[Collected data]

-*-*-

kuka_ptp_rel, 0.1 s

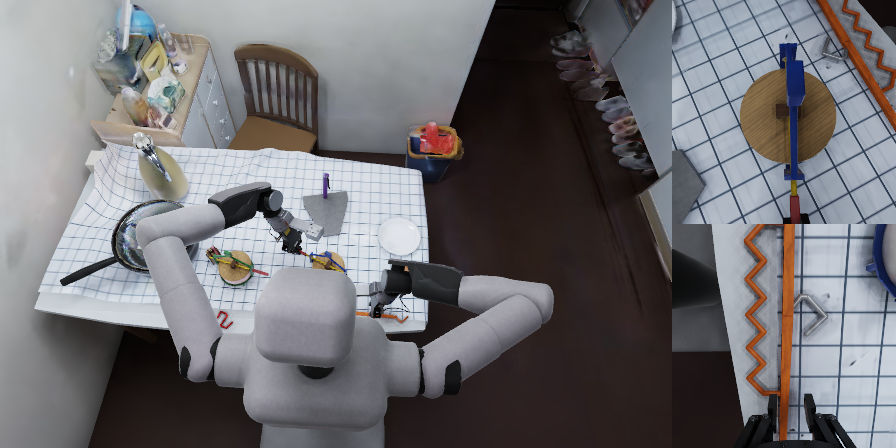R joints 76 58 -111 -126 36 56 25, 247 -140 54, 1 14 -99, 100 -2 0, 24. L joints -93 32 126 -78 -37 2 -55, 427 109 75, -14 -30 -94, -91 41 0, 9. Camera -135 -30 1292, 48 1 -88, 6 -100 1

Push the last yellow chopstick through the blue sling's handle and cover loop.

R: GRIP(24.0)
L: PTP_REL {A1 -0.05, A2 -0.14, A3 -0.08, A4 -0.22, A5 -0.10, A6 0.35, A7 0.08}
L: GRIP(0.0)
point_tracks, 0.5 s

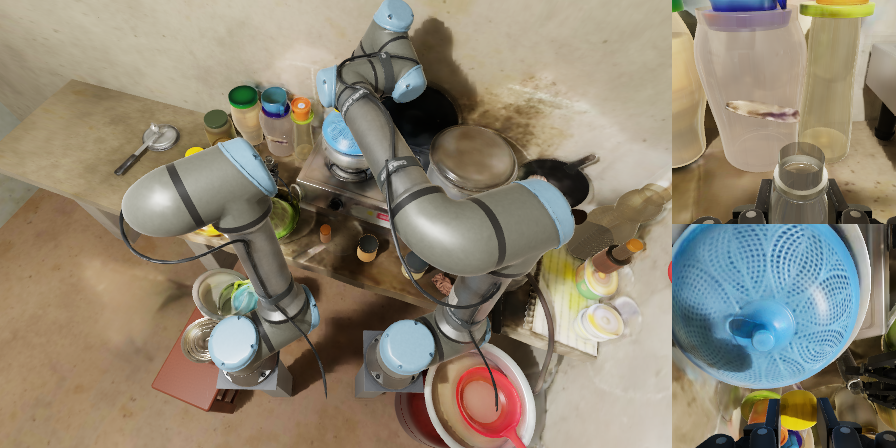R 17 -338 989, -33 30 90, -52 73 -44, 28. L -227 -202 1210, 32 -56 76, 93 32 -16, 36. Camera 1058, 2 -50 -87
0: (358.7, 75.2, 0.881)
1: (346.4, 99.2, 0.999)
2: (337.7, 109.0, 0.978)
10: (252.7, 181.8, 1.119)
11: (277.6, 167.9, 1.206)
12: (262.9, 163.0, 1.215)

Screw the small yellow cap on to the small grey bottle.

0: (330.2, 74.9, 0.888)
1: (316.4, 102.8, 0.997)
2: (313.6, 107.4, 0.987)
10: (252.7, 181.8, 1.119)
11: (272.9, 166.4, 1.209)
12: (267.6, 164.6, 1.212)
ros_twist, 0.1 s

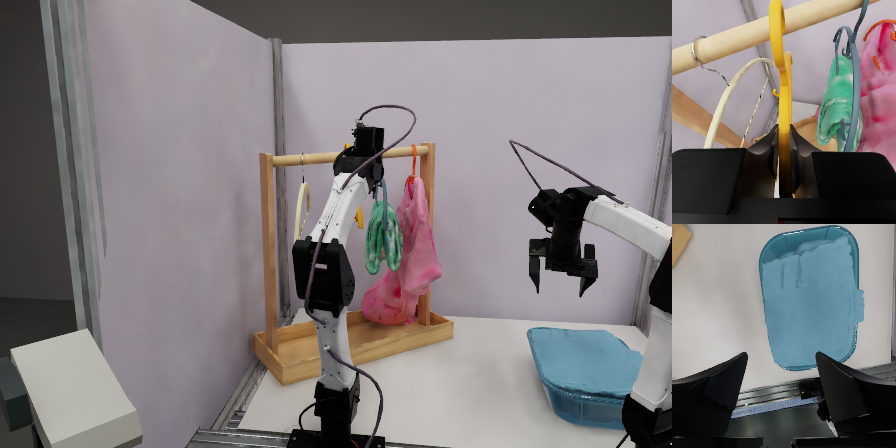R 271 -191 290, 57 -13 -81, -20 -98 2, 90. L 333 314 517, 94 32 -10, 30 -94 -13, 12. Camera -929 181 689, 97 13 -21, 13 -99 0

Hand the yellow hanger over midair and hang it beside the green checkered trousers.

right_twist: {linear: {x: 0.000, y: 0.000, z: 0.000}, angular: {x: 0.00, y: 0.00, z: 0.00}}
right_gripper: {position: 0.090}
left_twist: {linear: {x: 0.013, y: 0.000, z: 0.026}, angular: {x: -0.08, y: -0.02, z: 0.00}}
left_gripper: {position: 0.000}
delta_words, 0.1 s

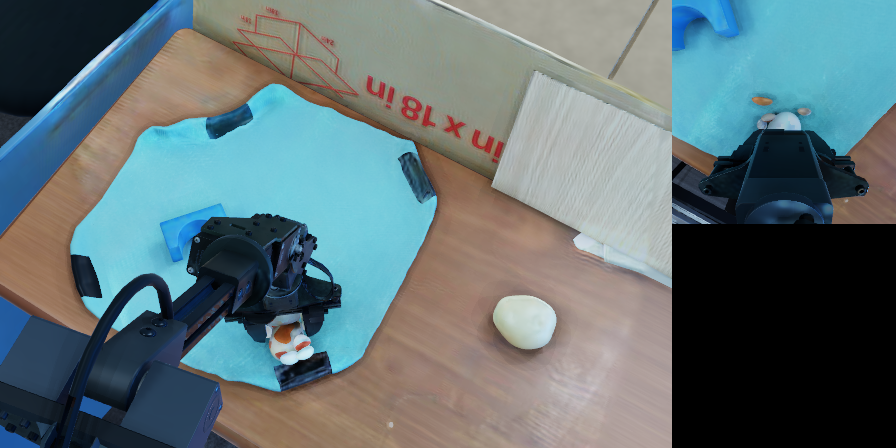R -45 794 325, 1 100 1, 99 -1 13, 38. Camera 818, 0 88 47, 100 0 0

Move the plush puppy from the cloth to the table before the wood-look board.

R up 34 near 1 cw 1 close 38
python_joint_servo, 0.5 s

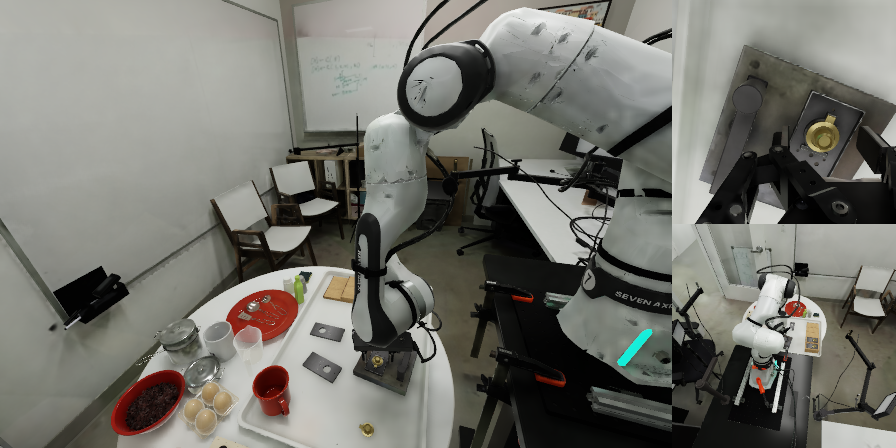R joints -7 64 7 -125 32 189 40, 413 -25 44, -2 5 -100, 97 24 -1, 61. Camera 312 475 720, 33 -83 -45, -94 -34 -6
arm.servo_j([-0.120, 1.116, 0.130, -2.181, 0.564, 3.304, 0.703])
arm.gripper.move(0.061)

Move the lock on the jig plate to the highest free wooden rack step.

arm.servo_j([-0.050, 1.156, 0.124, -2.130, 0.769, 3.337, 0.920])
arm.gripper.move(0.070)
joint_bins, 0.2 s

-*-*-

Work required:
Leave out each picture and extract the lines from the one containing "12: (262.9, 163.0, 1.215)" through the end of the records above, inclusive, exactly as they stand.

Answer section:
12: (262.9, 163.0, 1.215)

Screw the small yellow cap on to the small grey bottle.

0: (330.2, 74.9, 0.888)
1: (316.4, 102.8, 0.997)
2: (313.6, 107.4, 0.987)
10: (252.7, 181.8, 1.119)
11: (272.9, 166.4, 1.209)
12: (267.6, 164.6, 1.212)
ros_twist, 0.1 s

R 271 -191 290, 57 -13 -81, -20 -98 2, 90. L 333 314 517, 94 32 -10, 30 -94 -13, 12. Camera -929 181 689, 97 13 -21, 13 -99 0

Hand the yellow hanger over midair and hang it beside the green checkered trousers.

right_twist: {linear: {x: 0.000, y: 0.000, z: 0.000}, angular: {x: 0.00, y: 0.00, z: 0.00}}
right_gripper: {position: 0.090}
left_twist: {linear: {x: 0.013, y: 0.000, z: 0.026}, angular: {x: -0.08, y: -0.02, z: 0.00}}
left_gripper: {position: 0.000}
delta_words, 0.1 s

R -45 794 325, 1 100 1, 99 -1 13, 38. Camera 818, 0 88 47, 100 0 0

Move the plush puppy from the cloth to the table before the wood-look board.

R up 34 near 1 cw 1 close 38
python_joint_servo, 0.5 s

R joints -7 64 7 -125 32 189 40, 413 -25 44, -2 5 -100, 97 24 -1, 61. Camera 312 475 720, 33 -83 -45, -94 -34 -6
arm.servo_j([-0.120, 1.116, 0.130, -2.181, 0.564, 3.304, 0.703])
arm.gripper.move(0.061)

Move the lock on the jig plate to the highest free wooden rack step.

arm.servo_j([-0.050, 1.156, 0.124, -2.130, 0.769, 3.337, 0.920])
arm.gripper.move(0.070)
joint_bins, 0.2 s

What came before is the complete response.